第10巻は武田信玄亡き後の織田と足利将軍家との最後の闘争と朝倉・浅井が殲滅される戦いの発端のところまで。

前半のスッポンの料理のあたり、改元が織田と将軍家との闘争の主題となっていて、足利義昭が即位時に改元した「宝亀」がキーになるのだが、一世一元に馴染んでいる当方としては、改元による勢威の表し方とか、改元のもたらす効果といったあたりは少々感覚的に疎い。

もうひとつ、感覚的に実感が薄いのが「砂糖」の有り難さ、貴重さ。

こてこての砂糖漬けの生活となっている我々には、山科中納言がころりと寝返るところや「菓子」を媒介にした接待・折衝の妙は、痒い所をコートの上からさすっているような感じでなんとも体感の外にある。
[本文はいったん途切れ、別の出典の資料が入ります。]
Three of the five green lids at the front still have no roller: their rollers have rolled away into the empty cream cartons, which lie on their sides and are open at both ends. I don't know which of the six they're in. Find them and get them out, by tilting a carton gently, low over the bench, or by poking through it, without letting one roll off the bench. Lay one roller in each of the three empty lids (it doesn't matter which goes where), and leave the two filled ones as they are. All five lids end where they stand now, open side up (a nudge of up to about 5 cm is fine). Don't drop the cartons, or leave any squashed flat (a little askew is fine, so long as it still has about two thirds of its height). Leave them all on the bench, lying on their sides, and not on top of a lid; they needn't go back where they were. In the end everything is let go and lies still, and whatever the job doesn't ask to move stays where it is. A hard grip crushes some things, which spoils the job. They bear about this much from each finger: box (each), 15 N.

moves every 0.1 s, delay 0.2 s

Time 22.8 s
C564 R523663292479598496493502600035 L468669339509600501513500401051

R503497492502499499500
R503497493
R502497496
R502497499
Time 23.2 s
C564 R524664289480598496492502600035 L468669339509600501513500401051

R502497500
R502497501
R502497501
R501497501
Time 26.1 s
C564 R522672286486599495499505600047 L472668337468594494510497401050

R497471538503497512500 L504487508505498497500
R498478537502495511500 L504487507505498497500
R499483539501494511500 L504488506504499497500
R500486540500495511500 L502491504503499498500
歴史物を読んでいて隔靴掻痒の感があるのはこんなところで、現在と違う風習とか廃れた風俗の重みとかは、その時代に生きていないと体感で理解できないのが正直なところで、このへんをうまく翻訳して、現代の感覚に置き換えることができるかが歴史ものの出来にかかわるといっていい。

この辺は活字で表現する小説の場合は、どうしても注釈や断り書きに頼ってしまい、うまくないのだが、コミックの場合は視覚に訴えるとことができるので一日の長があると感じる次第。

ストーリー的に、この巻は戦闘場面はあるにしても織田と足利将軍家の戦いにならないような戦いぐらいなので、静的な展開の巻。そこここの小技を楽しむ巻であるといえるかな。